Friday, October 19, 2018

Pro se inmate wins appeal against Riker's Island

This inmate brought a Section 1983 claim against Rikers Island over unconstitutional conditions and treatment. The trial court threw out the case. The Court of Appeals brings it back.

The case is Valdiviezo v. Boyer, a summary order issued on October 18. Plaintiff was a pre-trial detainee, so he had not yet been convicted. That means his claim is analyzed under the Fourteenth Amendment and not the Eighth Amendment, which gives the jailers greater leeway in handling and treating inmates. A recent leading case on the Fourth/Eighth Amendment distinction is Darnell v. Pineiro, 849 F.3d 17 (2d Cir. 2017) (which I helped to brief). Plaintiff brings various claims, some of which may proceed to discovery on this motion to dismiss.

First, Plaintiff says the bathroom conditions at Rikers were so disgusting as to violate constitutional standards, and that the City did not correct this for 18 months despite inmate grievances. That response may be "so patently inadequate to the task" that it "may amount to deliberate indifference" under the Constitution.

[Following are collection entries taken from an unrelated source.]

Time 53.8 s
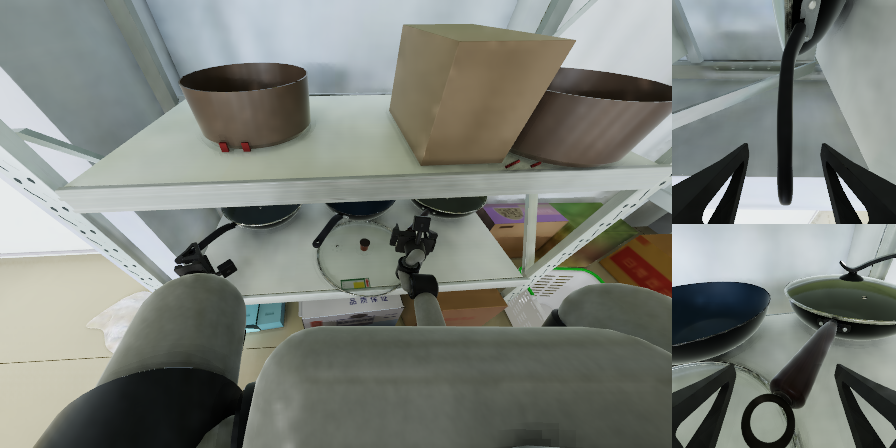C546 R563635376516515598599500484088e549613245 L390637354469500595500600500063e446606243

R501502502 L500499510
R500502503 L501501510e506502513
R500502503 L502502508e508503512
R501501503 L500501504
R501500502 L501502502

Here is what Plaintiff alleges (taken from the district court ruling):

Valdiviezo alleges that the "showers were used as urinals and smelled of urine" because the prison refused to add a restroom to the housing unit. He also alleges that shower tiles were cracked and missing (therefore increasing the risk that an inmate would cut himself and get an infection), that the walls, ceiling, pipes, and paint in the showers were corroded, that "water worms were found in the showers on multiple occasions," and that there were no shower pads or mats. Valdiviezo alleges that several complaints and grievances were filed regarding these conditions and that "on [a] few occasions" state officials inspected the showers, but that nothing happened as a result. According to Valdiviezo, these unsanitary conditions persisted for at least eighteen months.

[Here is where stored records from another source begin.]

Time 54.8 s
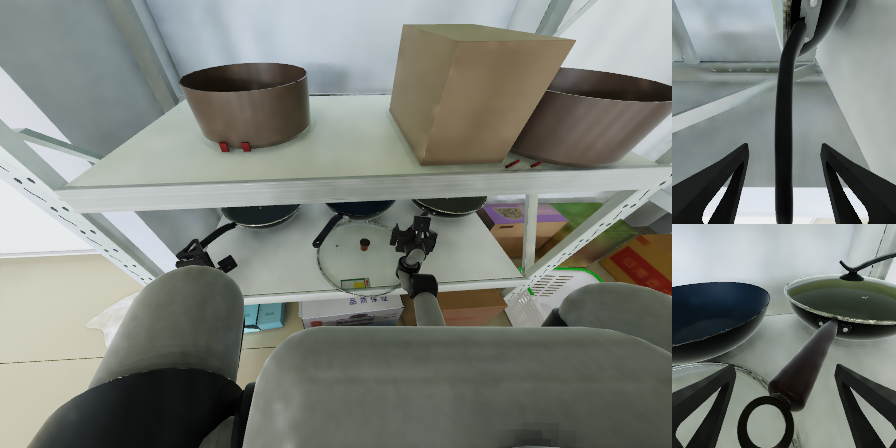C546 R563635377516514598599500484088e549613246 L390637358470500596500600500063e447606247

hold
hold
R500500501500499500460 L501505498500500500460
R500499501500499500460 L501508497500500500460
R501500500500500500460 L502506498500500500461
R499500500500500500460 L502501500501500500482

Valdiviezo also alleges that he was exposed to human waste. According to Valdiviezo,
on both December 31, 2014 and January 19, 2015, his cell block flooded with "sewage," "human waste," "feces," and "polluted water." He further alleges that prison officials refused to move him or allow him to clean his cell. As a result, Valdiviezo was forced to "live in [these] squalor and unsanitary conditions" for an unspecified period of time. As with the shower conditions, Valdiviezo alleges that several grievances were filed to no avail.
OK, so that was disgusting. The facts in Darnell were similar. The Court of Appeals (Katzmann, Lohier and Stanceu [Court of Int'l Trade]) says these allegations state a claim. On remand, Plaintiff has to prove that "the City's response was 'patently inadequate to the task." 

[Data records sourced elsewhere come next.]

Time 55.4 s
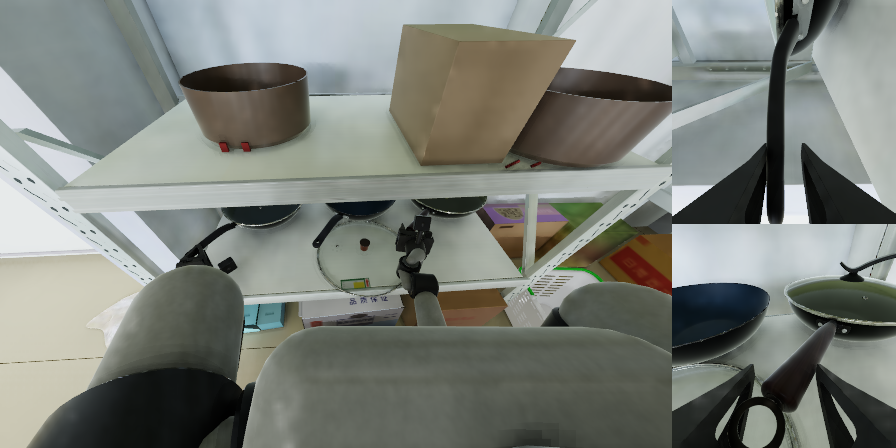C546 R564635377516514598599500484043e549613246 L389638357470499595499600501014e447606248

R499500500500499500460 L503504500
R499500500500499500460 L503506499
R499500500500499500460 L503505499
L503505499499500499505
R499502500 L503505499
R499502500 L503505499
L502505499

Plaintiff also claims he had a medical emergency in the shower, and that jail officials told detainees to carry Plaintiff out of the shower, causing him to be dropped twice. Yes, detainees had to carry Plaintiff out of the shower. The district court said Plaintiff did not plead a claim under the Eighth Amendment. But the Second Circuit says this is really a Fourteenth Amendment claim because Plaintiff was still only a detainee. Under the Darnell standard, we got ourselves a ballgame. The Court of Appeals says:

The medical staff’s decision to permit detainees, who were likely untrained, to carry a man complaining of a neck and back injury could constitute inadequate care, as it could have resulted in more serious injury. And Valdiviezo alleged that his injuries were exacerbated as a result of the two drops; after the first fall, he was in more pain, and he lost consciousness after the second fall. . . . after Valdiviezo was dropped once, causing him to cry out in pain, the medical staff was aware that there was a risk that Valdiviezo would be dropped again. Accordingly, Valdiviezo sufficiently alleged that the two
members of the medical staff acted recklessly when they ordered the detainees to pick him up again.